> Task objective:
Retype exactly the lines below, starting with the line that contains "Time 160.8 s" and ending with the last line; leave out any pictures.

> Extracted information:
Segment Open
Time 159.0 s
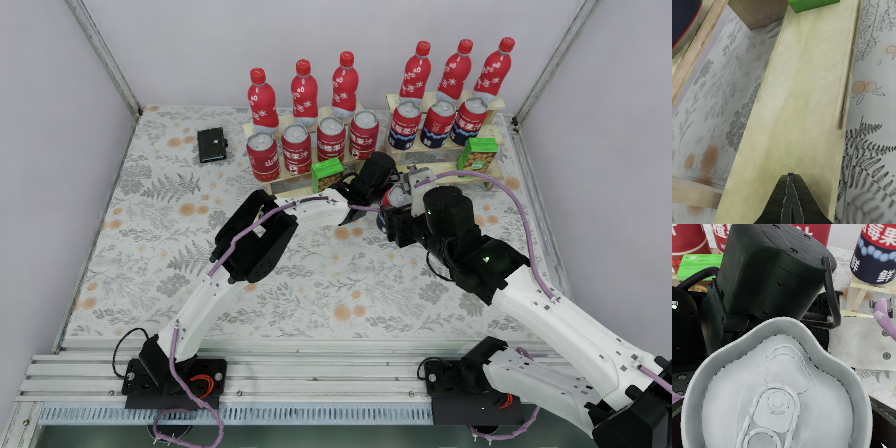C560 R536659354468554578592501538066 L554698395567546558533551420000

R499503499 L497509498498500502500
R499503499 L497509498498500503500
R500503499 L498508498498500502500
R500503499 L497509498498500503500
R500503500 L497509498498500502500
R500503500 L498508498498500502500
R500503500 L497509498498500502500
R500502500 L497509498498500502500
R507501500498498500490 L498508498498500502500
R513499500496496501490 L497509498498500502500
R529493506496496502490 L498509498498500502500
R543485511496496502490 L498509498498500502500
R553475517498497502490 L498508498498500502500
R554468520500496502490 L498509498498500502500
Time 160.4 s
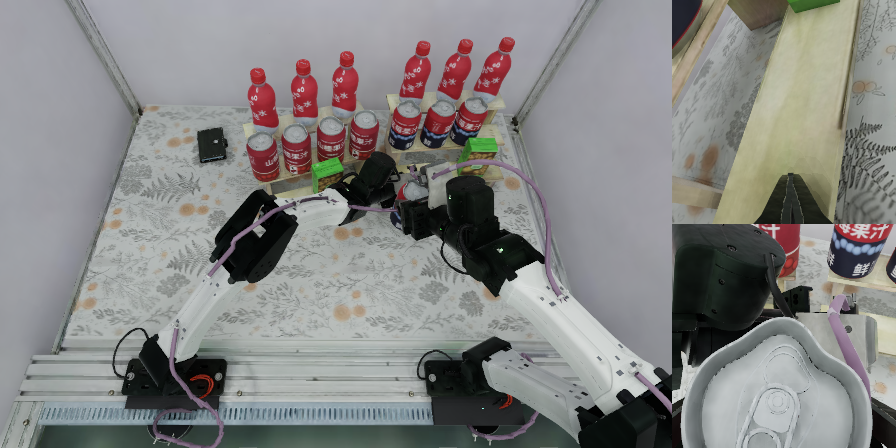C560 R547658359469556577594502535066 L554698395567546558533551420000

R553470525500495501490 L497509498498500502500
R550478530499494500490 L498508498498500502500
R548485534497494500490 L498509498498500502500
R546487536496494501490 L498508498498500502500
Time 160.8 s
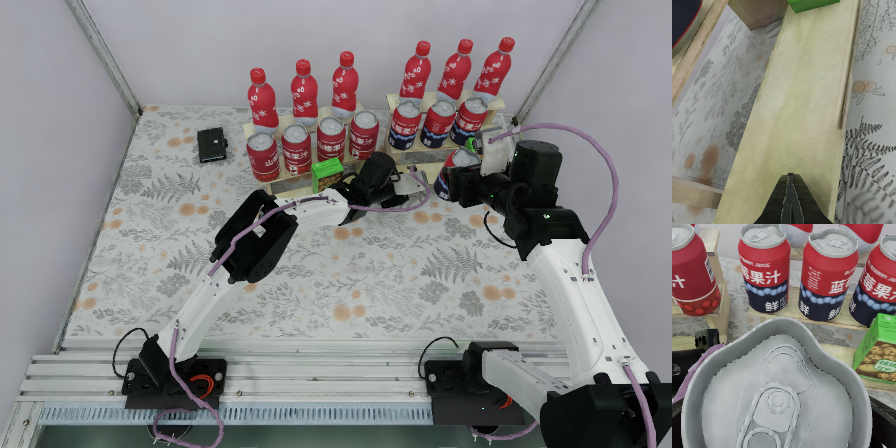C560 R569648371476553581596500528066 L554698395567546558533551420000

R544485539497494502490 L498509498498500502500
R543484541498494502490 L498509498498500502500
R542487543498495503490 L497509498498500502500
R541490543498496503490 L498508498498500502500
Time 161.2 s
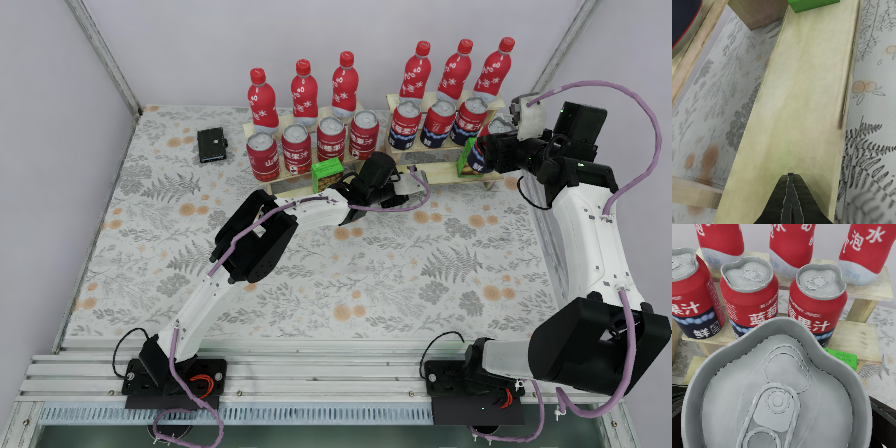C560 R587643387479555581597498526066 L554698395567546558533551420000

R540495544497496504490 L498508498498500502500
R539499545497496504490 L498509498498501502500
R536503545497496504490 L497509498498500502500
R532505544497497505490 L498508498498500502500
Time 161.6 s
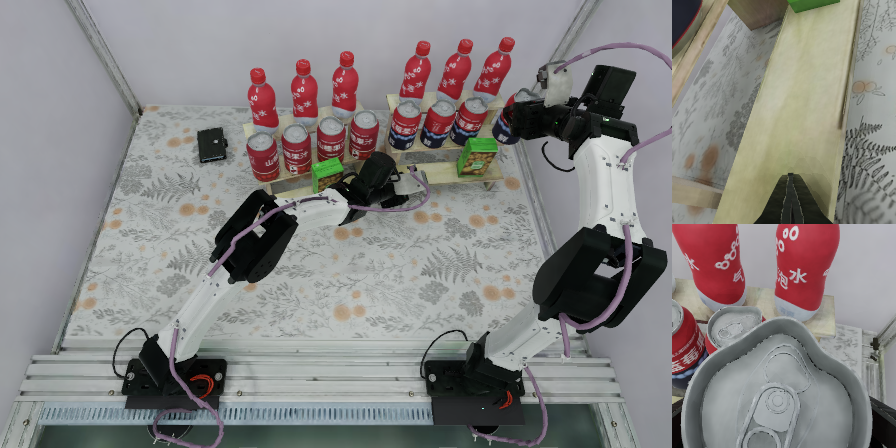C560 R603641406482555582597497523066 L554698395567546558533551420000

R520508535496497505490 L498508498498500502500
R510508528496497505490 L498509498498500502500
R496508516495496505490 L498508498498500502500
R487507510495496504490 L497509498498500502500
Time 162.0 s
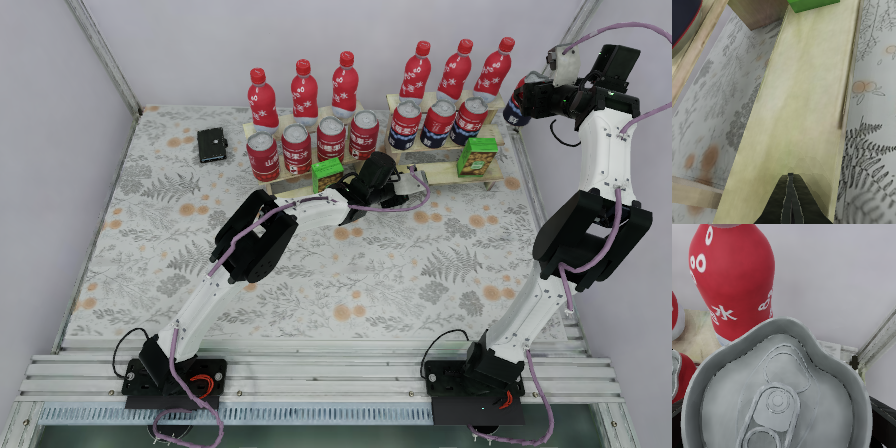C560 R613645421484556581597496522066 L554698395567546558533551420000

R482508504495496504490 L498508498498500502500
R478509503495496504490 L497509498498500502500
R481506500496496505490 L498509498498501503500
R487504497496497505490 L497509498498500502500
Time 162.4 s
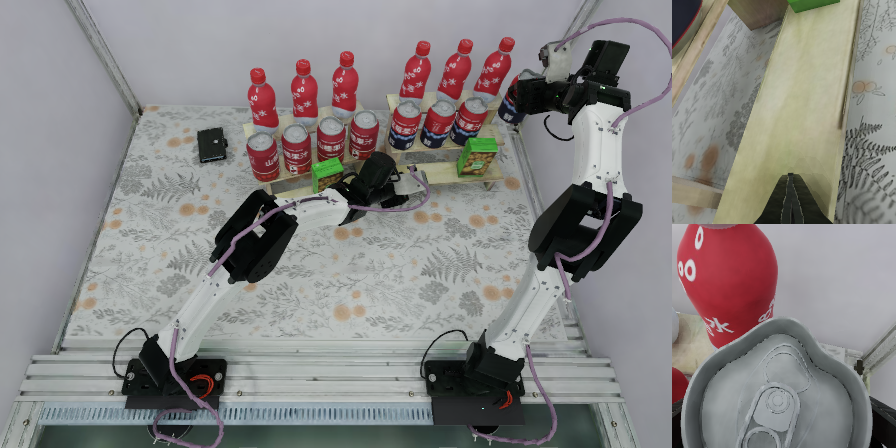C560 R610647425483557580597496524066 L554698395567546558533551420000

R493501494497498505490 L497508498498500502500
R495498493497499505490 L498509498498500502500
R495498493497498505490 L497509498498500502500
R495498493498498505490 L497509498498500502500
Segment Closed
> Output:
Time 160.8 s
C560 R569648371476553581596500528066 L554698395567546558533551420000

R544485539497494502490 L498509498498500502500
R543484541498494502490 L498509498498500502500
R542487543498495503490 L497509498498500502500
R541490543498496503490 L498508498498500502500
Time 161.2 s
C560 R587643387479555581597498526066 L554698395567546558533551420000

R540495544497496504490 L498508498498500502500
R539499545497496504490 L498509498498501502500
R536503545497496504490 L497509498498500502500
R532505544497497505490 L498508498498500502500
Time 161.6 s
C560 R603641406482555582597497523066 L554698395567546558533551420000

R520508535496497505490 L498508498498500502500
R510508528496497505490 L498509498498500502500
R496508516495496505490 L498508498498500502500
R487507510495496504490 L497509498498500502500
Time 162.0 s
C560 R613645421484556581597496522066 L554698395567546558533551420000

R482508504495496504490 L498508498498500502500
R478509503495496504490 L497509498498500502500
R481506500496496505490 L498509498498501503500
R487504497496497505490 L497509498498500502500
Time 162.4 s
C560 R610647425483557580597496524066 L554698395567546558533551420000

R493501494497498505490 L497508498498500502500
R495498493497499505490 L498509498498500502500
R495498493497498505490 L497509498498500502500
R495498493498498505490 L497509498498500502500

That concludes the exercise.